The voices grew louder as Eva crouched over her sketchpad, focusing all her attention on the tiny figures she was conjuring. They had wings and asexual bodies, flitting like bees around blooming foxgloves growing in a ditch. Her fingers were steadier now and she sketched the ditch with intense concentration. After some time Eva ceased to hear the arguing voices and initially thought that this was because she had managed to block them out. Then she realised that hostilities had paused. Soon the first petitioner would arrive to solicit support – George or Thomas, who generally sided with Art while maintaining his own slant on things, or Father, weary of trying to see both sides. By now Mother would have retreated to her bedsitting room to read the few books from the Rosicrucian Order in London which made it past the censorial new Irish post office, or some volume sent to her by Madame Despard – the elderly English suffragette who had settled among the Dublin poor and shared Mother’s interest in theosophy. Eva closed her eyes, allowing the sketch to become saturated with colour. She could visualise the ditch she had drawn from memory, with a tumbled-down, dry-stone wall. But, try as she might, she could not believe in the fairy figures. That childhood belief had died in London along with any belief in her ability as an artist. Art school had stripped her of illusions.

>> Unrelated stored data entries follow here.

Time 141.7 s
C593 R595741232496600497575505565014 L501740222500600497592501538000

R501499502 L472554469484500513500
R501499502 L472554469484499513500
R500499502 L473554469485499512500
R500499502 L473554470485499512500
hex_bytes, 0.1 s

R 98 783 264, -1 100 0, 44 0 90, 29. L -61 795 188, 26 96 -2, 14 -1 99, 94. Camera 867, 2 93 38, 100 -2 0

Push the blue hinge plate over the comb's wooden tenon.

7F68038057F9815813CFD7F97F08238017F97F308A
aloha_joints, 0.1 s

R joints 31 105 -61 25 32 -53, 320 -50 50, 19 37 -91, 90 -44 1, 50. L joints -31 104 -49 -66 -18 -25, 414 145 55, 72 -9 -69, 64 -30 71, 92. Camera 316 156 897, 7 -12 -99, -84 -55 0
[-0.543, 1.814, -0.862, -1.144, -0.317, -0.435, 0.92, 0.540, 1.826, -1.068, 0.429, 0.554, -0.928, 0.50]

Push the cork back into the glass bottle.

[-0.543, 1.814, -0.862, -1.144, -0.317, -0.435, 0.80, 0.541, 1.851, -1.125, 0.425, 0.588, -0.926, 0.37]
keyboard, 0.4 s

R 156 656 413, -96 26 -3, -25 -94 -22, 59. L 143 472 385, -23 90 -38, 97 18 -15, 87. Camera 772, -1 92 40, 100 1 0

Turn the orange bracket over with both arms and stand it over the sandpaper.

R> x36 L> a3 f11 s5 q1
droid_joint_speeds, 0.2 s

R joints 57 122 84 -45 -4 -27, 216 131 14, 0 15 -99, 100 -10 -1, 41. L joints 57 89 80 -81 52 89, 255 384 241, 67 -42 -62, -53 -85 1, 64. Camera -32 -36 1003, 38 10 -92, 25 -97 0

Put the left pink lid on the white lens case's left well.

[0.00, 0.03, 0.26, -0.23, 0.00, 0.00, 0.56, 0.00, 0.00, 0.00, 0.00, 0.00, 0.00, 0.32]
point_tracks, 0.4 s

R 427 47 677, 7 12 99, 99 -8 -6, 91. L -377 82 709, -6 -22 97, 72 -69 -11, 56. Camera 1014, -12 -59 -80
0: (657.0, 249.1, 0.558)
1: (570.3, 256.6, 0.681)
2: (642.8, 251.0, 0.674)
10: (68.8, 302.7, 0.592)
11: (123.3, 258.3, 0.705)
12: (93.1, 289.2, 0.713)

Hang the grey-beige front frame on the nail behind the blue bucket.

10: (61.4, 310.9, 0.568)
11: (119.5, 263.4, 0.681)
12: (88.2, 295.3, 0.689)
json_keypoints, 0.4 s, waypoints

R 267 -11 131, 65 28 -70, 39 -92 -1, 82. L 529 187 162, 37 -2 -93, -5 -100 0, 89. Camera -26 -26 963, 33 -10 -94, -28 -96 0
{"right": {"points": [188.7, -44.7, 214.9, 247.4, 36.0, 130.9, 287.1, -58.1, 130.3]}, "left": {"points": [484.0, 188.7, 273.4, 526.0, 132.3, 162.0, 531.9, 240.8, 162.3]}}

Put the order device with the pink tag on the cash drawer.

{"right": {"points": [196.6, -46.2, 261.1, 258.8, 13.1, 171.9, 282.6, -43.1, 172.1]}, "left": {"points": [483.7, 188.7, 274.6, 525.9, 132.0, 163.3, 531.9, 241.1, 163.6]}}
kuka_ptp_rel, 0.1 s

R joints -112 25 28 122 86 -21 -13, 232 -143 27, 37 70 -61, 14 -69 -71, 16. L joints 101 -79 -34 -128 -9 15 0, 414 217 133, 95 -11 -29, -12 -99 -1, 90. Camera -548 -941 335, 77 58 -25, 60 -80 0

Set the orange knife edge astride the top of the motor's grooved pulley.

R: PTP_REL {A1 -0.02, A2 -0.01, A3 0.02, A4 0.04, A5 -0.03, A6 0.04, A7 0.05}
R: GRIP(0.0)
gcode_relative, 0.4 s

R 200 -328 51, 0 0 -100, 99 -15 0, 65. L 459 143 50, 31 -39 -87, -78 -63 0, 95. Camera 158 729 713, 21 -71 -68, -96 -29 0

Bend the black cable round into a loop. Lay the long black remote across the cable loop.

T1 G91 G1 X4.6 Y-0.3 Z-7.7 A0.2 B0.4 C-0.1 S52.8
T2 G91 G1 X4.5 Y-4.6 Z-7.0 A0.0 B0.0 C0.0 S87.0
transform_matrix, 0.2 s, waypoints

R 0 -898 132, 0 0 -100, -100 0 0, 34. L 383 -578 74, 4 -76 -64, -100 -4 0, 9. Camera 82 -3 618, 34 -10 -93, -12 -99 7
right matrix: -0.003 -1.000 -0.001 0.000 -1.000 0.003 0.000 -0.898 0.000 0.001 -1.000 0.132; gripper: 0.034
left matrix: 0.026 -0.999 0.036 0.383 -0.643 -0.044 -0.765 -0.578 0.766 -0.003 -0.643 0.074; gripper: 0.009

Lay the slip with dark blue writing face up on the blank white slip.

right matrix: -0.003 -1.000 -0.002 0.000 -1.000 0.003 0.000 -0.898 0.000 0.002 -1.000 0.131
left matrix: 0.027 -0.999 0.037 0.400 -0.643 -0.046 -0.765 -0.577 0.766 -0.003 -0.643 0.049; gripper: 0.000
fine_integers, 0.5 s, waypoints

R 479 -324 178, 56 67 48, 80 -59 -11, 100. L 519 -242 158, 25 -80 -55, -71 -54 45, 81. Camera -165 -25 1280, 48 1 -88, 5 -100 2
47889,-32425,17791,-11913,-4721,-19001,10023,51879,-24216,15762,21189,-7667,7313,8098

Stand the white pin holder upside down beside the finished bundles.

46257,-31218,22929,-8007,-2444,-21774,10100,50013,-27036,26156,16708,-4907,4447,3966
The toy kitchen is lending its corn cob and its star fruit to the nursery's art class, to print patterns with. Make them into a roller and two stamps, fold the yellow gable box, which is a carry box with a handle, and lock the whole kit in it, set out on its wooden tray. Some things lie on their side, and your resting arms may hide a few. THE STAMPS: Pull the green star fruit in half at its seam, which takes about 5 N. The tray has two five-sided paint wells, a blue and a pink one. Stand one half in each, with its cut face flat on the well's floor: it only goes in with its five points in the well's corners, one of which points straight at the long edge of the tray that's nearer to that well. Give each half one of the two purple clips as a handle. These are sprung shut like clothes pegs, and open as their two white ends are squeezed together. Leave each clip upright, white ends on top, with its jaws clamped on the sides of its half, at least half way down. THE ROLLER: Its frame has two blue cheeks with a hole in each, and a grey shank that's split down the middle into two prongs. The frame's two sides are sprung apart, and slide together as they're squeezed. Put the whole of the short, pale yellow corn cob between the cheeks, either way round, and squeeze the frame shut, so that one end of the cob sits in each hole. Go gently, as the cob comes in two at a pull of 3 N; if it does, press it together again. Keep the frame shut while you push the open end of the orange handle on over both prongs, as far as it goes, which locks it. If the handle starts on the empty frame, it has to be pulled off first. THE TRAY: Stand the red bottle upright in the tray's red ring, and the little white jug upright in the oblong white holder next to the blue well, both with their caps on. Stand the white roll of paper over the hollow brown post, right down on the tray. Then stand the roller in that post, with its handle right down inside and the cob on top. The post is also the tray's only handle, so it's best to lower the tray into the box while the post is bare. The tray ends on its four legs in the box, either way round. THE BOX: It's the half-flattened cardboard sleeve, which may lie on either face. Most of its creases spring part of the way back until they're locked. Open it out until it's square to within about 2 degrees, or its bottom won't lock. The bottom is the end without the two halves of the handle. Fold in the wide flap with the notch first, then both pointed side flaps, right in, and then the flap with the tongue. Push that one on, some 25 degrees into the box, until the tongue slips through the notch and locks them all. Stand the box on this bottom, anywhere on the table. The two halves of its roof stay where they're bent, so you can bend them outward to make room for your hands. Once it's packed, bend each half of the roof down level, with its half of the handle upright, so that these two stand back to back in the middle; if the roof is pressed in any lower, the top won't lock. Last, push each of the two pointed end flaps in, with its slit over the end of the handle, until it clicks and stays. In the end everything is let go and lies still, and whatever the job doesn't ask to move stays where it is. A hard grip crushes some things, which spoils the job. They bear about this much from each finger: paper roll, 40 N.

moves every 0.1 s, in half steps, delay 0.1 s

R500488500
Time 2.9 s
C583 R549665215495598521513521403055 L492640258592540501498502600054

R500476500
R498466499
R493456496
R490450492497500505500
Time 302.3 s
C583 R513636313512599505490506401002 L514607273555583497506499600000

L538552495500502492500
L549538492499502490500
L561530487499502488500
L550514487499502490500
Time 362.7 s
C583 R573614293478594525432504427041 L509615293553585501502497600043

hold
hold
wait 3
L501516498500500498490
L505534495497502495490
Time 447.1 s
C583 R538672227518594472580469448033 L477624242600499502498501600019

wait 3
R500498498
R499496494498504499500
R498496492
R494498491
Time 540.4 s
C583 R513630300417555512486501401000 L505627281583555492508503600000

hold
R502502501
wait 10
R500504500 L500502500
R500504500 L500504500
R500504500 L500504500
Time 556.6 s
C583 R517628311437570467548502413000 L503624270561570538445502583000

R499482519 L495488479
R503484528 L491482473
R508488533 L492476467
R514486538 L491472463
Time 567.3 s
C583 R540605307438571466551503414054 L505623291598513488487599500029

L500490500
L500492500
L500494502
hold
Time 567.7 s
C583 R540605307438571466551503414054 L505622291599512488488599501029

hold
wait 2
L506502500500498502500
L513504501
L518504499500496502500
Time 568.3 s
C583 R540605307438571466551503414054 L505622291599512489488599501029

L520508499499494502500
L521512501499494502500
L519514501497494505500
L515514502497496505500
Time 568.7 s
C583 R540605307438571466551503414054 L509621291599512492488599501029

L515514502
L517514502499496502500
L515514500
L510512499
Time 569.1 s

It did not seem like eighteen months ago since she had spent an autumn and winter sleeping in the tiny cubicle of a London hostel for shopgirls, with a sprig of Donegal heather beneath her pillow. Mother had considered London as the ideal tonic to lure Eva down from the ivory tower of this studio where she had locked herself up to secretly mourn the loss of her young New Zealand officer. It was only after Jack left that Eva fully understood her feelings. By then it was too late because no girl could write and ask for such a proposal again: Eva had constantly painted and destroyed portraits of him, grieving alone in this studio. Her obvious distress more than her talent made Mother enrol her in the Slade Art School. Eva had felt like a princess in a fairy tale, forced to plait her hair into a rope and descend into those bustling crowds to try and start a new life.

Her brief time in London was good in every respect except for painting. What slender spark of talent she possessed was quickly extinguished under the glare of her tutors at the Slade. The more they tried to teach her the less she found that she could paint. She discovered that she had more in common with the shopgirls in the hostel than her chic fellow students. Their cosmopolitan sense of surface gloss and parroting of the tutors’ techniques to create deliberately grotesque compositions made her retreat into herself. By comparison her paintings seemed naive, the childish work of an Irish country simpleton.

But back then Eva was certain that there had to be a purpose behind her stay in London, beyond avoiding the increasing vicious conflict in Ireland. When Art had visited her in the hostel between university lectures, Eva used to show him her poems urging the rebels to fight, fight, fight for what is right, right, right! But, in truth, at the age of nineteen in London her patriotic bursts were outweighed by her preoccupation with a different search for independence, the struggle to find a religion to which she might truly belong.